This then, would be our Universal Benchmark Machine. By using it to 'crunch' a sample of WUs from a project, and awarding the Cobblestone points produced by such a machine as THE Fixed Points for that run of work, would remove the ambiguity and guesswork from the process. Older machines would now receive the reward points similar to what their claimed points have always been. Faster, more modern, or better suited computers would receive extra points/day by doing more work, as the original design of the Cobblestone System intended. While I am aware that some projects have fairly constant run times within a project others do not. At least with a firm base to build upon, the likelihood of an appropriate algorithm being developed to deal with this situation greatly increases.
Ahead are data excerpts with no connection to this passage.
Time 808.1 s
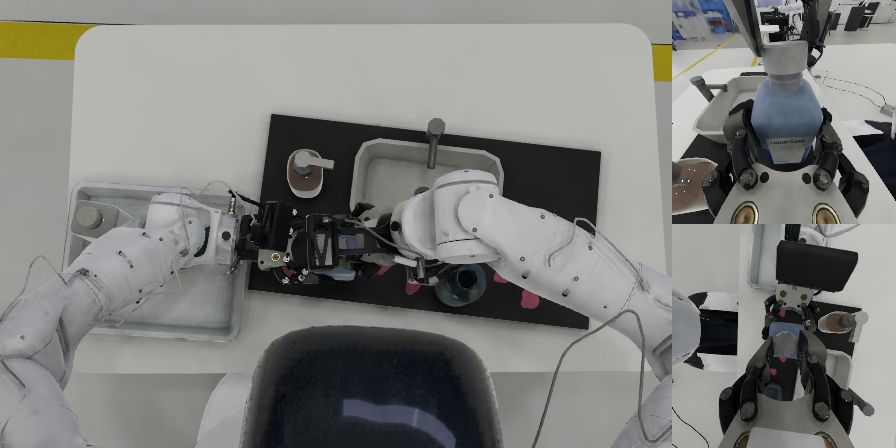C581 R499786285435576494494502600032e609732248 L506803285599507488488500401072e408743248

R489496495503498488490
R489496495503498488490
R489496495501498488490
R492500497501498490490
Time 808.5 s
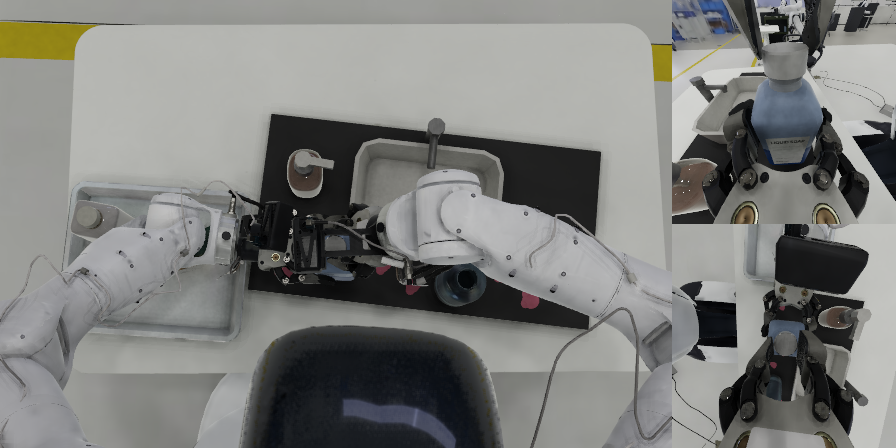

I believe that this system is also 'future proof' in that as fewer PII and PIII era systems are used, the Universal Benchmark Machine could be moved on to the next level, by consensus.
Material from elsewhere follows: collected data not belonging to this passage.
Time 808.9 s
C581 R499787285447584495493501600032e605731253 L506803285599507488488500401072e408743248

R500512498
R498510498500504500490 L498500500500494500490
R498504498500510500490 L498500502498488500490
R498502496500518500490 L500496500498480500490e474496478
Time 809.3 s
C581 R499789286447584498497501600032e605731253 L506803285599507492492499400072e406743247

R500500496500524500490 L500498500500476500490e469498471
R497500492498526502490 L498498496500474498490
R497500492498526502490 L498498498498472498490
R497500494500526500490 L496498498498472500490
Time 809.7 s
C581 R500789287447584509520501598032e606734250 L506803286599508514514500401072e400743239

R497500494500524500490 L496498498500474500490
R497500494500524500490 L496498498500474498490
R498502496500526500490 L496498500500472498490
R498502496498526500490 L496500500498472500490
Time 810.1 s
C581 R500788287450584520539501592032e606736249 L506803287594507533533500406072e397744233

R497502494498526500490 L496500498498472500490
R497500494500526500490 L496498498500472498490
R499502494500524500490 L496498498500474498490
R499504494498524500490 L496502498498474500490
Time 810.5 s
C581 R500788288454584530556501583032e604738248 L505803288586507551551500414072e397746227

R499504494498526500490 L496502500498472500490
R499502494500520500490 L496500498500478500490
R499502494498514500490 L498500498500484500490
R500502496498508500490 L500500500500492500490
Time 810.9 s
Thoughts, ideas, suggestions, questions? Feel free.

Ozylynx
Keith.
ID: 14747 · Report as offensive
Nicolas

Send message
Joined: 19 Jan 07
Posts: 1179
Argentina
Message 14754 - Posted: 8 Jan 2008, 18:32:13 UTC - in response to Message 14747.  

This then, would be our Universal Benchmark Machine. By using it to 'crunch' a sample of WUs from a project, and awarding the Cobblestone points produced by such a machine as THE Fixed Points for that run of work, would remove the ambiguity and guesswork from the process.

How would you know how many credits to award to the sample of WUs on the benchmark machine?
ID: 14754 · Report as offensive
Profile Ozylynx
Avatar

Send message
Joined: 2 Jan 08
Posts: 31
Australia
Message 14761 - Posted: 8 Jan 2008, 19:57:06 UTC - in response to Message 14754.  

How would you know how many credits to award to the sample of WUs on the benchmark machine?

Nicolas.

The points on the benchmark machine would be the claimed points, by that machine, using the existing cobblestone formula. It then becomes a standard. The machine described would claim around 5.5+ cobblestone points/hour multiplied by the number of hours to complete the WU gives the value of the WU for all computers.

The difficulty I see right now is that a Cobblestone point seems to have no real quantity to define it. A knot is a knot if you are travelling by air or sea, at 6 knots or Mach3, a knot doesn't change, it remains a constant measure of distance travelled/time. This is a crude physical method of giving a cobblestone a very specific value.

There is a problem with this idea that even I can see. If a project has a low demand on RAM and on L2 cache, it will offer fast machines a relatively low PPH return in comparison to a project with higher demands would. The reason is that the benchmark machine will become swamped and bogged down with cache overflow while the more modern machine breezes right on through. The very same reason the cobblestone is no longer viable. IMO.

The result of course would be that faster machines would gravitate to more demanding projects and slower machines to less demanding projects. I'm not sure that's a bad thing. In fact, that may be the way it should be.

Cheers.
Keith
ID: 14761 · Report as offensive
Profile Jord
Volunteer tester
Help desk expert
Avatar

Send message
Joined: 29 Aug 05
Posts: 14950
Netherlands
Message 14806 - Posted: 9 Jan 2008, 22:51:56 UTC

Check out [trac]wiki:CreditProposal[/trac].
ID: 14806 · Report as offensive
Profile Ozylynx
Avatar

Send message
Joined: 2 Jan 08
Posts: 31
Australia
Message 14816 - Posted: 10 Jan 2008, 13:01:36 UTC - in response to Message 14806.  

Check out [trac]wiki:CreditProposal[/trac].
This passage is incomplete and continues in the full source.